Я попадаю - такая, как есть сегодня, только в костюме Прони - на сегодняшний Крещатик! Я немного испугалась, я ошарашена и ничего не понимаю: шутка ли, перескочить через столетие! И я все замечаю, все детали, к которым вы все давно привыкли и не видите их. Какие-то сверкающие, летящие, как молния, экипажи и кабриолеты совсем без лошадей. Я оглушена грохотом и шумом. Люди в странных одеждах. Бывает, что и с зелеными, и с фиолетовыми волосами женщины. Молоденькие бесстыдно идут прямо в исподнем, в кружевных панталонах. А те так и совсем почти без юбок. У иных какие-то ящички сверкающие, оттуда музыка несется такая, что вроде как бы из сумасшедшего дома: «Путана, путана», что оно такое? А картины кругом? То мужчина держит на руках полуголую дамочку; то большущие бутылки, и со всех сторон, со всех стен, да все не по-нашему написано. А народу-то сколько! И куда же они спешат, бедные? А магазины, а стены все из стекла! И нищих, нищих!.. Пошла и я куда-то все вниз, а там все нищие, и все музыканты... А вот шарманки так нет. Иду я по улице, горюю - куда ж это я, бедная, попала? Как вдруг - о боже ж ты мой, так и есть! Он! Одетый по-модному, по-хранцузьки, наверное, и те же усики, соломенная шляпка-канотье. Молодой, как был, ловкий, скорый, с тросточкой своею.

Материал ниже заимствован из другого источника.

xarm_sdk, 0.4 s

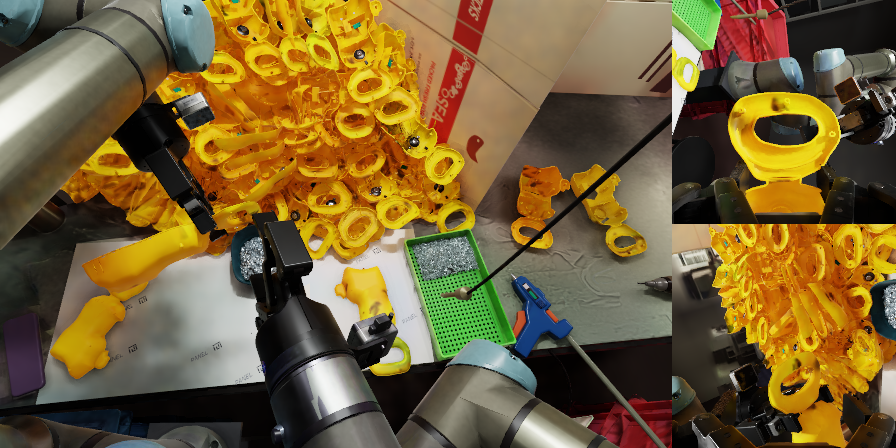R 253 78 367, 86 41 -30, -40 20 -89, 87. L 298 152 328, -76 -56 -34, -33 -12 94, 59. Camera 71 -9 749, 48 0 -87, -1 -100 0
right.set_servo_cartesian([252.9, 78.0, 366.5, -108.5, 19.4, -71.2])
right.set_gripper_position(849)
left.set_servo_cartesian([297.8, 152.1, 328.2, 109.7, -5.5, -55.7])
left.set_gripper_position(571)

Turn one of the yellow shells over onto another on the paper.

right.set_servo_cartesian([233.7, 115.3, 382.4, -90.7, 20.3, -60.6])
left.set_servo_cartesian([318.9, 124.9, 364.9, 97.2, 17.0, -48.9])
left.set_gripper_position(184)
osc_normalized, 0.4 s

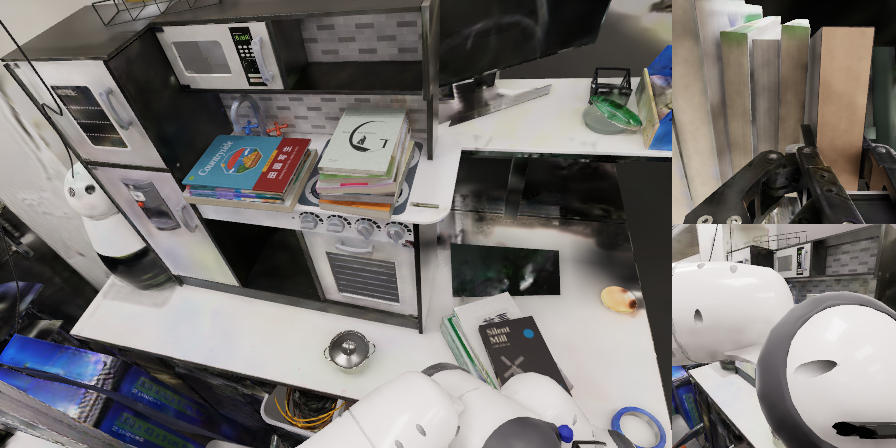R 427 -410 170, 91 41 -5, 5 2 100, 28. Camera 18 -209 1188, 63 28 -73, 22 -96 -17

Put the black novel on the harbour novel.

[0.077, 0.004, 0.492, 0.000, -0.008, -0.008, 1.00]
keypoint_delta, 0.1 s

- Свирид Петрович! - кинулась я. - Да вы ж как новенькая копейка! Такой же... Ну, просто душка! Комплиман!
- Мое почтение, леди! - говорит он. И целует ручку! Осматривает меня.
- Какой хиповый прикид! - говорит. - А я не изменился, да. Потому как - вечен. Да. Да! То есть, нет, сколько люди живут, и я буду, это если по-вченому, то... называется ол-райт!

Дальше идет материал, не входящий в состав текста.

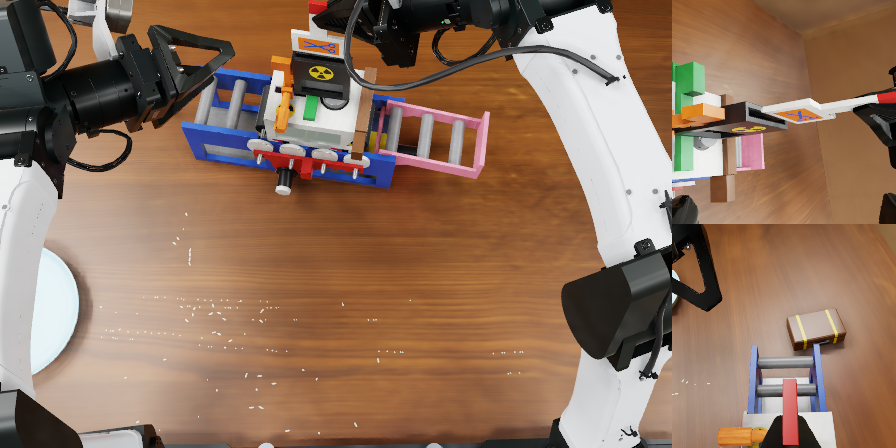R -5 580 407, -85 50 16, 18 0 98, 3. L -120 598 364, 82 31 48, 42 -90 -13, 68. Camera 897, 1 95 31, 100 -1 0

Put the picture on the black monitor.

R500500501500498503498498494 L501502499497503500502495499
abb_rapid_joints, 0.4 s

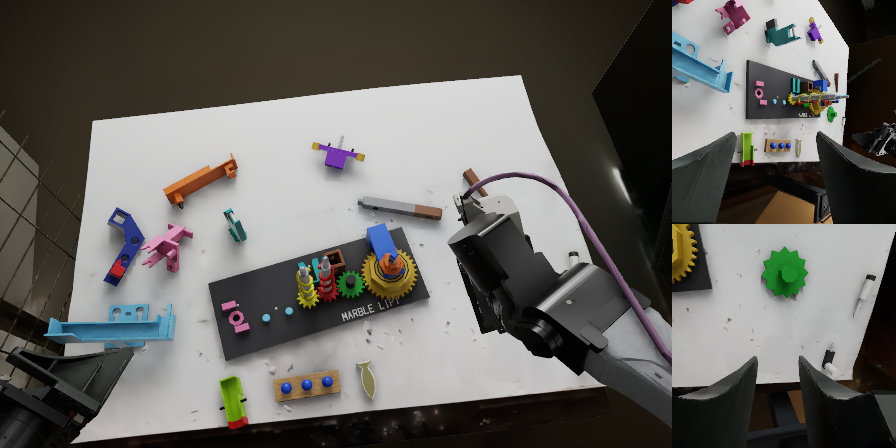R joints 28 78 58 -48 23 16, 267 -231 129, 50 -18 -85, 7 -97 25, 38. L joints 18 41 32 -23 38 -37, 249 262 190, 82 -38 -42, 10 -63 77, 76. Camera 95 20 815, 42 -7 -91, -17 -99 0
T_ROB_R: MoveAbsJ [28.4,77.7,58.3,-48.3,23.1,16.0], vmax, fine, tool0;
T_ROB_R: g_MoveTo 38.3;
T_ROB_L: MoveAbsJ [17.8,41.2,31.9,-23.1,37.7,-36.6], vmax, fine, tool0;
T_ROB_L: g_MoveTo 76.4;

- Ну и розумный... аж страшно! - шепчу я.
- Да и вы, милейшая Проня Прокоповна! Вы тоже... как бы это сказать... всюду. Везде! Вон сколько вас вокруг!

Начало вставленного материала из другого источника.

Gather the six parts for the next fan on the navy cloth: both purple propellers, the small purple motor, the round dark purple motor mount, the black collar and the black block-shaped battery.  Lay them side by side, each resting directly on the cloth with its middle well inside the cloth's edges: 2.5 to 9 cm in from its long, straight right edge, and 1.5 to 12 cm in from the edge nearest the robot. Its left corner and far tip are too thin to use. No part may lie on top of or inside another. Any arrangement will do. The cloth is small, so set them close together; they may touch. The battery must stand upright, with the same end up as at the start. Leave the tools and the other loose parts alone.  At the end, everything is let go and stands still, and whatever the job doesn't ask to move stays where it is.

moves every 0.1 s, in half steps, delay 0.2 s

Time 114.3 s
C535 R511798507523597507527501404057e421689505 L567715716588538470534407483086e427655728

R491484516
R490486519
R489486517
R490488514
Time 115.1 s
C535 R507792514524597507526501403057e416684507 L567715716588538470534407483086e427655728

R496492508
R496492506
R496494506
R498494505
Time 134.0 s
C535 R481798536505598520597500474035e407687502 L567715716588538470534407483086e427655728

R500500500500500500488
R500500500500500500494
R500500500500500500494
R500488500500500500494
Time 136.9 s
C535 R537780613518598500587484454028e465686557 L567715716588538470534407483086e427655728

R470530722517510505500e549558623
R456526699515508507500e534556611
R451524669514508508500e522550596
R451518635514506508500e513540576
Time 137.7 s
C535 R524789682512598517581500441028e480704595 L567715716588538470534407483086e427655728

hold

Я так и не поняла, что то оно такое было. Свирид Петрович назвал «вокзал». Шум, суета, он мне все рассказал; там этих оборванцев, бродяг (по-модному, по-современному - бомжей), цыгане там, серый люд с баулами, сумками, тюками, и все везут ящики, мешки на колесиках. И там эти здоровые такие, мордатые (по-модному то рэкетиры, тьфу, и скажешь с трудом). А там такие длинные зеленые дома на железных колесах. Ну, вроде конки, только больше. И надо всеми там начальница - про-вод-ница. Я как глянула - боже ж ты мой! Ну, вылитая я. И даже бант такой точно, как у меня! Вот уже где покомандовала она серым людом! Ну, прямо тебе театр! (А это театр и есть. Я читаю миниатюру «Проводница» - современная Проня Прокоповна на транспорте.)